The Mississippian culture was a Native American civilisation that emerged around AD 800 in the Mid-western, Eastern, and South-eastern regions of America. The civilisation was composed of a series of urban settlements linked together by loose trading networks, with the most notable site being the city of Cahokia in southern Illinois.
The area around the Kincaid Mounds was first occupied during the Archaic Period around 8000 to 2000 BC, where the region was probably inhabited by cultures of the Early Woodland.
The founding of Kincaid is speculated, but excavations by archaeologists suggest that the site was established around AD 800, although some sources suggest AD 1050.
Kincaid likely served as a trade link between native settlements in the Cumberland-Tennessee river valleys, and the metropolis at Cahokia, in which influences of Cahokian culture is evident in the Kincaid shell-tempered ceramics.

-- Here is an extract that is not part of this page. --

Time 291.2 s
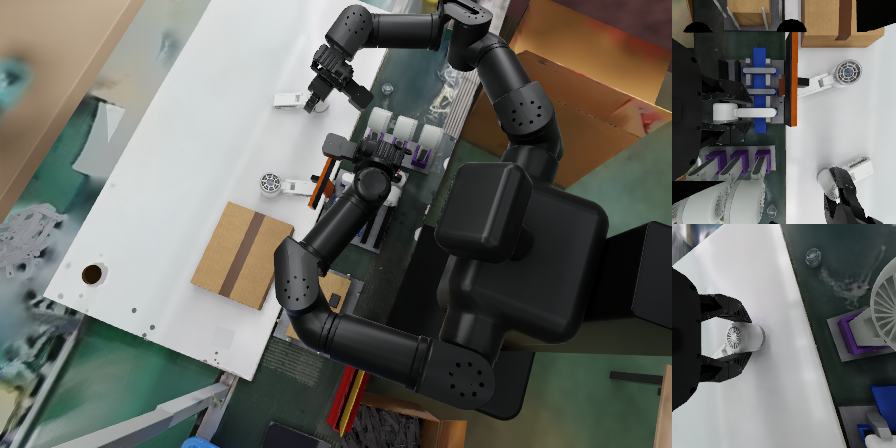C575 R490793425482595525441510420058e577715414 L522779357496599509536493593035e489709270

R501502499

The society revolved around a complex chiefdom structure, led by a male chief and his family who exerted civil control over the community, and priests who held religious authority.
The major construction phase took place in what is known as Kincaid’s Middle Component (also called the Classic Mississippian period), in which 19 mound monuments was constructed, with 11 being identified as substructure platform mounds, in addition to a large plaza situated near the nucleus of the settlement.
Numerous mounds contained temples or ceremonial structures, with some also being associated to community places of gathering, administrative or civic structures, or domestic dwellings.
The entire site was surrounded by a large palisade wall of upright logs or posts, with a series of “guard houses” or bastions at intervals of about 100 feet. The palisade may have served a defensive purpose, but it has also been suggested that it functioned to mark the boundary of the ceremonial site and seat of the chiefdom’s authority.
The Mississippian culture occupation at the site appears to have ended by AD 1400–1450, possibly due to the exhaustion of local resources such as timber and game, a period in which archaeologists call the “vacant quarter”.